Washed suspensions of C. albicans/S. mutans biofilms were tested for their ability to scavenge ROS generated by the peroxide cocktail. S-8 untreated biofilms strongly scavenged ROS in a time-dependent mode, while biofilms treated by tested concentrations of S-8 had only minimal scavenging properties (Figure 5A). Moreover, initial amount of ROS (time 0) was almost twofold lower in untreated biofilms as compared to biofilms formed in the presence of S-8 (Figure 5A). In other assays, biofilms treated with S-8 were mixed with 100 μM of H₂O₂ and incubated at room temperature for 5 min and the amounts of unscavenged peroxide were measured by the Thurman reagent (Thurman et al., 1972). Increasing concentration of S-8 prevented the uptake of peroxide by the biofilm (Figure 5B). In addition, using Thurman reagent, we observed a marked induction of hydrogen peroxide release by co-species biofilms treated with 16 μg/ml of S-8, as compared to control (Figure 5C).
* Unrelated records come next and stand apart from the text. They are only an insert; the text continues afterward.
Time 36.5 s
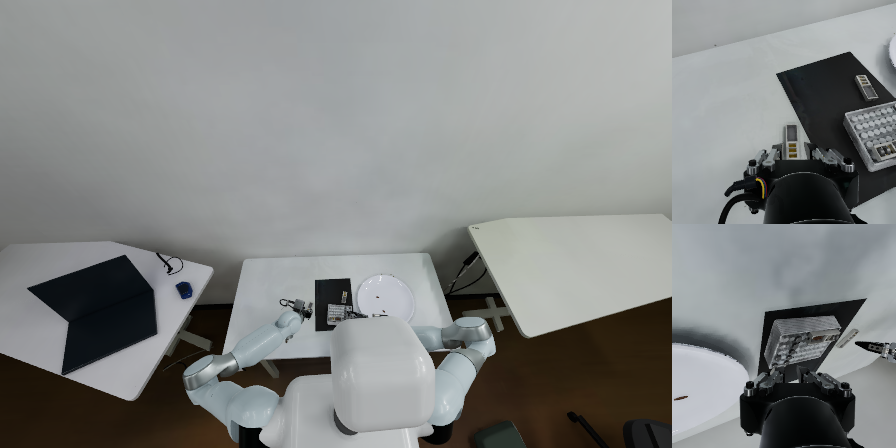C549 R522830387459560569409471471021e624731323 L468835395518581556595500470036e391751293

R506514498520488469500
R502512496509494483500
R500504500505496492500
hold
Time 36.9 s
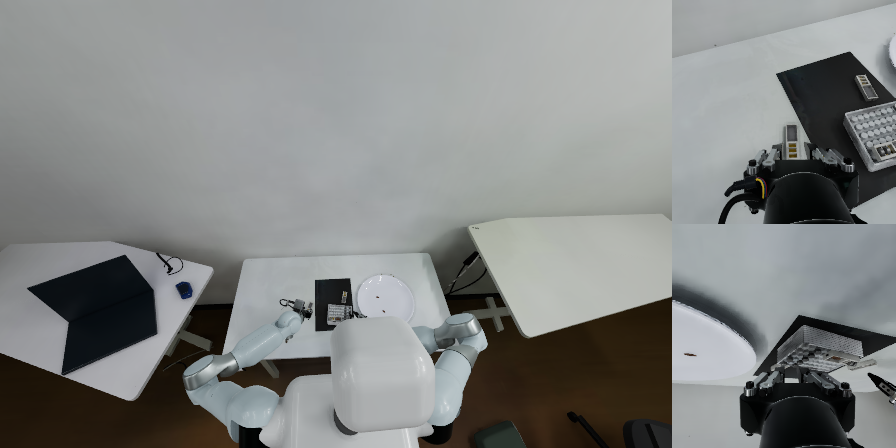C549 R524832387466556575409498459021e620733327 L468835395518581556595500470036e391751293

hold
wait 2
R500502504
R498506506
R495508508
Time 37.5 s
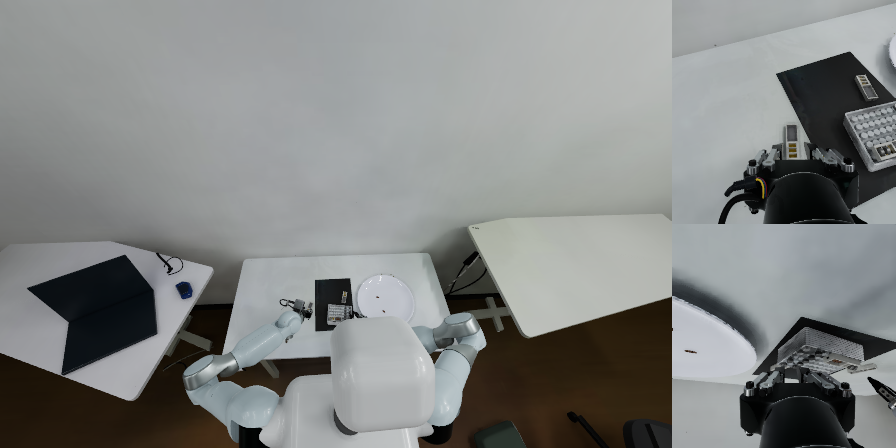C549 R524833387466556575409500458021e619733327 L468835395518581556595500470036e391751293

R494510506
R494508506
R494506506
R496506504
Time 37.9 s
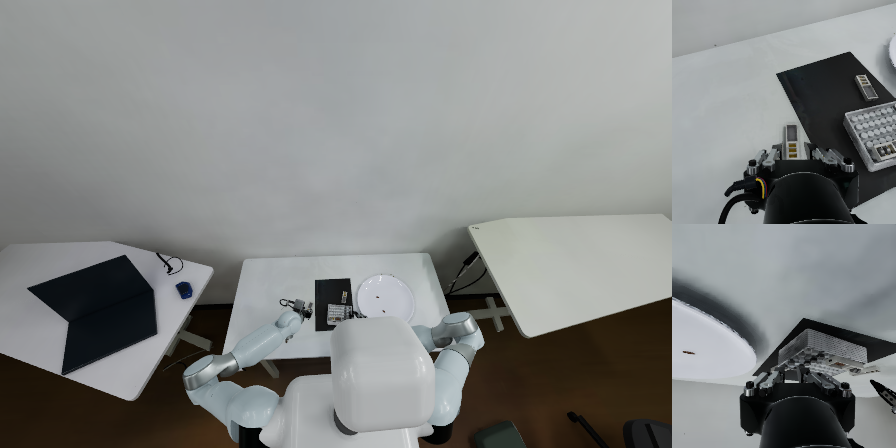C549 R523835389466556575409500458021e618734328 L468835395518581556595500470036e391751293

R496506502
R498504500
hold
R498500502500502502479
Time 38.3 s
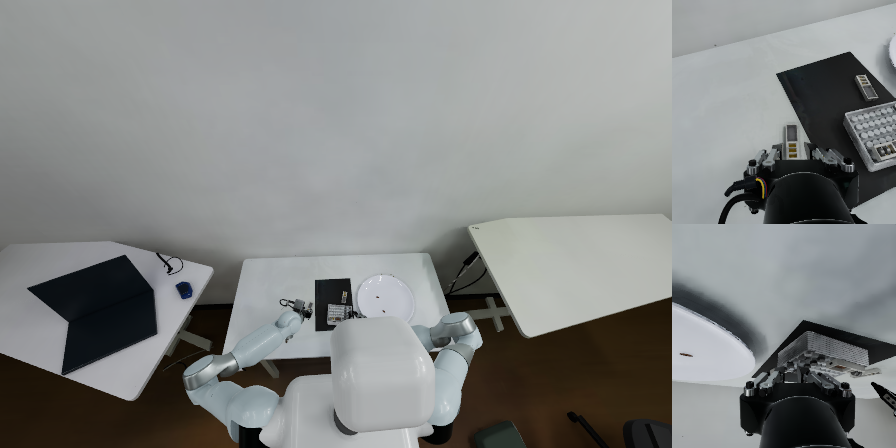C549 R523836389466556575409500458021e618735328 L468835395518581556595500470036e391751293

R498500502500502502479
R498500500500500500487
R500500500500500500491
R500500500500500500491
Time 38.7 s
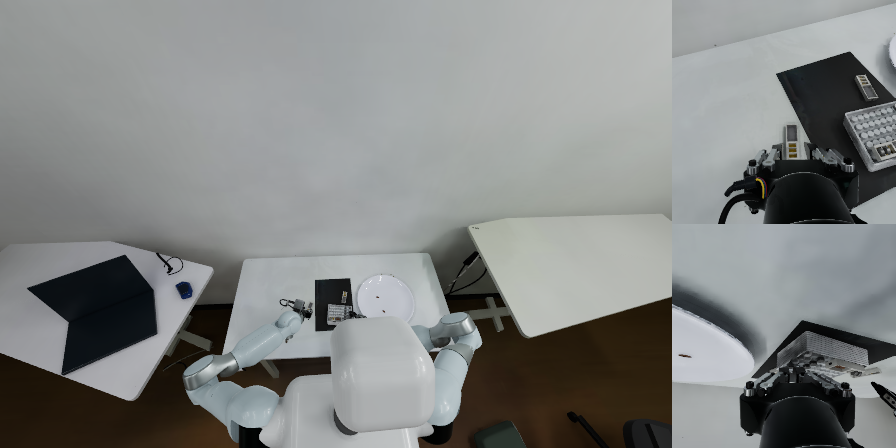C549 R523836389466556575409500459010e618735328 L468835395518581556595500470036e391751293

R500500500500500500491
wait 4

In other experiments, production of endogenous ROS by co-species biofilm was monitored using a fluorometric assay. A dose-dependent increase in ROS accumulation was recorded in biofilms exposed to 8 and 16 μg/ml of S-8 as compared to untreated control (black columns, Figure 6). Moreover, co incubation of dual species biofilms with S-8 and a SOD inhibitor, DDC, resulted in increased endogenous ROS levels in mixed biofilms as compared to results with S-8 treatment alone (white columns, Figure 6). The most pronounced generation of ROS was detected when mixed biofilms were treated with DDC and the highest tested dose of S-8 = 16 μg/ml. Addition of the antioxidant, AA, significantly reduced ROS accumulation in all untreated and S-8 treated samples (gray columns, Figure 6). The MTT assay showed that the viability of biofilm and planktonic cells exposed either to DDC or AA alone or in combination with S-8 was not significantly altered (data not shown).